本堂左側にまつられる地蔵菩薩像。古来より子供の無事の成長を願う仏さまとして信仰を集めているという。右手に錫杖を左手に宝珠を持つ。
本堂右手には、福林寺を開いた伝教大師最澄のお像と比叡山の整備に尽力し、おみくじや角大師と深い関係のある慈恵大師良源のお像がまつられている。
本堂と棟続きの極楽殿には、平安時代に造立された阿弥陀如来坐像を中心とする阿弥陀三尊像をはじめ、様々な仏様がまつられている。
阿弥陀三尊の中尊である阿弥陀如来坐像は、高さが約90cm、平安時代末期に流行した彫刻様式「定朝様」で彫刻されている。かつて、織田信長による焼討ちから逃れたという伝承を持つ。

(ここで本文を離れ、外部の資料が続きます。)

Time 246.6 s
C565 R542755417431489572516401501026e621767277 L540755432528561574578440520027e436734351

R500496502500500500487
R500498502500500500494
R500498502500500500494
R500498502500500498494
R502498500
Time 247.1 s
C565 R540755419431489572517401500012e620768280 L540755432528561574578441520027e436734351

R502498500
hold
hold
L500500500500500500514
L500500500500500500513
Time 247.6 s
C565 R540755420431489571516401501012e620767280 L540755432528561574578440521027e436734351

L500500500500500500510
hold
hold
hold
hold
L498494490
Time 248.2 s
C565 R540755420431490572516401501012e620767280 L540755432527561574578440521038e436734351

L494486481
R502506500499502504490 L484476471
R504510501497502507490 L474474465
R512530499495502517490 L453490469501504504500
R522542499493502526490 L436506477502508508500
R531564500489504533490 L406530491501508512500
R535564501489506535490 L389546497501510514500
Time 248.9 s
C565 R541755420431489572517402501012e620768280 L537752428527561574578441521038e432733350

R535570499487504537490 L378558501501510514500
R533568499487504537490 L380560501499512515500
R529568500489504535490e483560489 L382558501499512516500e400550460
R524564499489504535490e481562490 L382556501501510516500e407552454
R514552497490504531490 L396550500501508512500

近年の調査により、そのことを示すように頭部と胸部は平安時代の造立、その他の部位は江戸時代に補われたことが判明した。
阿弥陀如来坐像は2017年に修復が完了、脇侍の観音菩薩像と勢至菩薩像は2025年に開眼され、往時の美しい阿弥陀三尊のお姿がよみがえった。

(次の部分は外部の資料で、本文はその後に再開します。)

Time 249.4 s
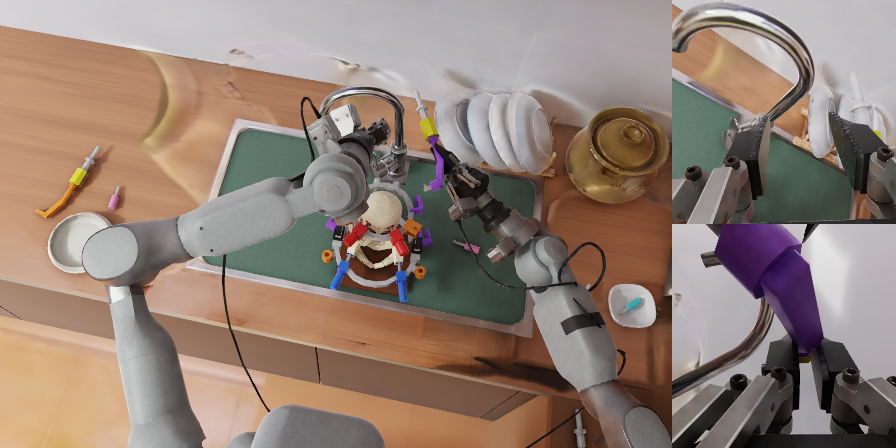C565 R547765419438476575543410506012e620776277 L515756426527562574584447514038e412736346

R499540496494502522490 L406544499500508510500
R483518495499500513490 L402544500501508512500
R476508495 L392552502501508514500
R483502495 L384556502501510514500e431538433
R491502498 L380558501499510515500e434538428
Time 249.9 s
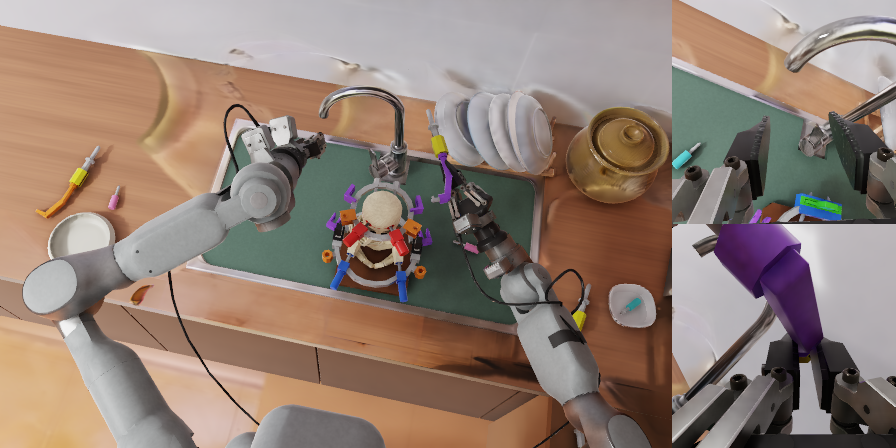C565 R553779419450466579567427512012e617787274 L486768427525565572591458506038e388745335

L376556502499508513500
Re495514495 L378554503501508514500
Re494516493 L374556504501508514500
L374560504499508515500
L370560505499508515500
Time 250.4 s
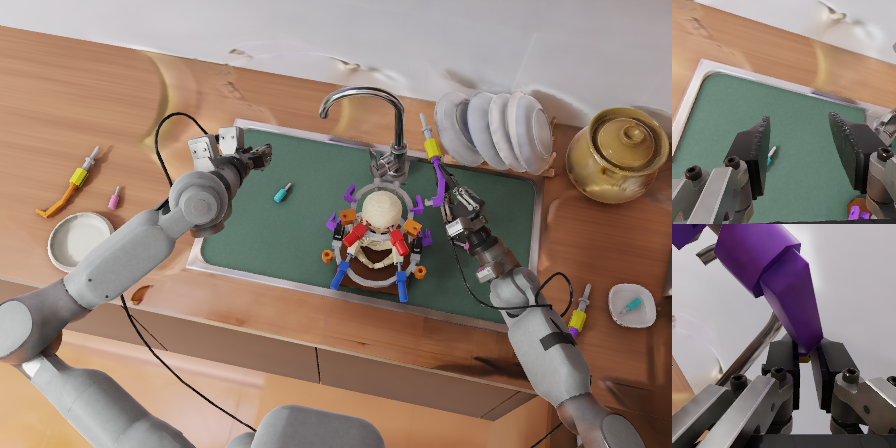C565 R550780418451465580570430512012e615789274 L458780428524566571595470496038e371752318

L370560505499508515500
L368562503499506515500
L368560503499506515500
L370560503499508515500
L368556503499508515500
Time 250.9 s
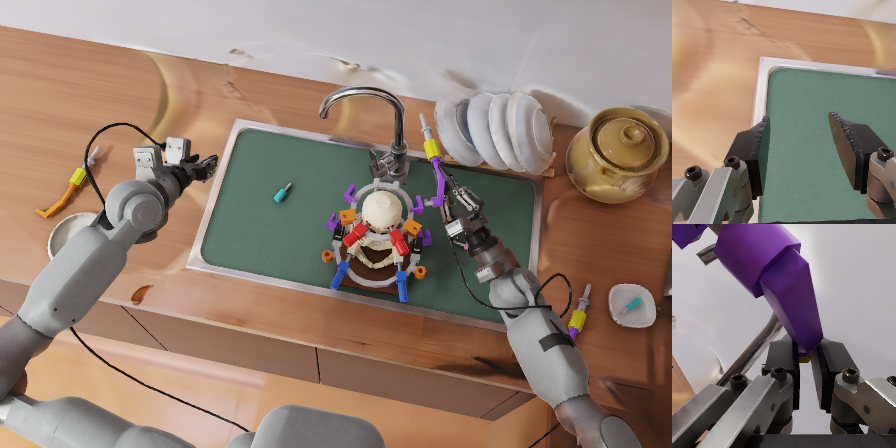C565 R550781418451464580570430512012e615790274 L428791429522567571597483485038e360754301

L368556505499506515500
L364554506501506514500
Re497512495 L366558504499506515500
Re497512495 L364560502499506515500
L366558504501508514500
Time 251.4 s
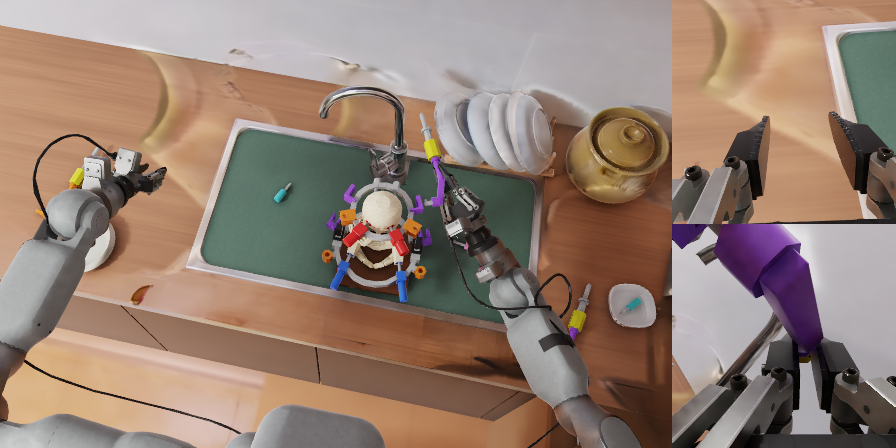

境内にたたずむ2基の石造宝塔は、宇治川の合戦で梶原影季(かじわらかげすえ)と先陣争いを繰り広げた佐々木高綱(ささきたかつな)が、宇治川の合戦の前に経筒をおさめた納経塔であると伝わる。2基とも、四面に格狭間(こうざま)をつくり蓮華を刻む基礎石の上に、仏を刻む宝塔部分、その上に軒反りが少ない屋根、一番上に相輪がのる。これらの様式から鎌倉時代の造立と考えられている。国重要美術品。
学生レポート

立命館大学生命科学研究科3年
ご由緒
桓武天皇の勅願により伝教大師最澄が開創したと伝わる。かつては近江富士として知られる三上山の麓に伽藍を構えていたという。往時は七堂伽藍を備える大寺院であったが、戦乱や天災に巻き込まれ、現在の琵琶湖湖畔に移転してきたという。ご本尊は、国の重要文化財に指定される十一面観音立像。平安時代である11世紀頃の造立と伝えられており、井上靖氏の小説『星と祭』で「天平の貴婦人がそこに立っているかのよう」と称されるなど、その美しさから日本全国より参拝者が集う。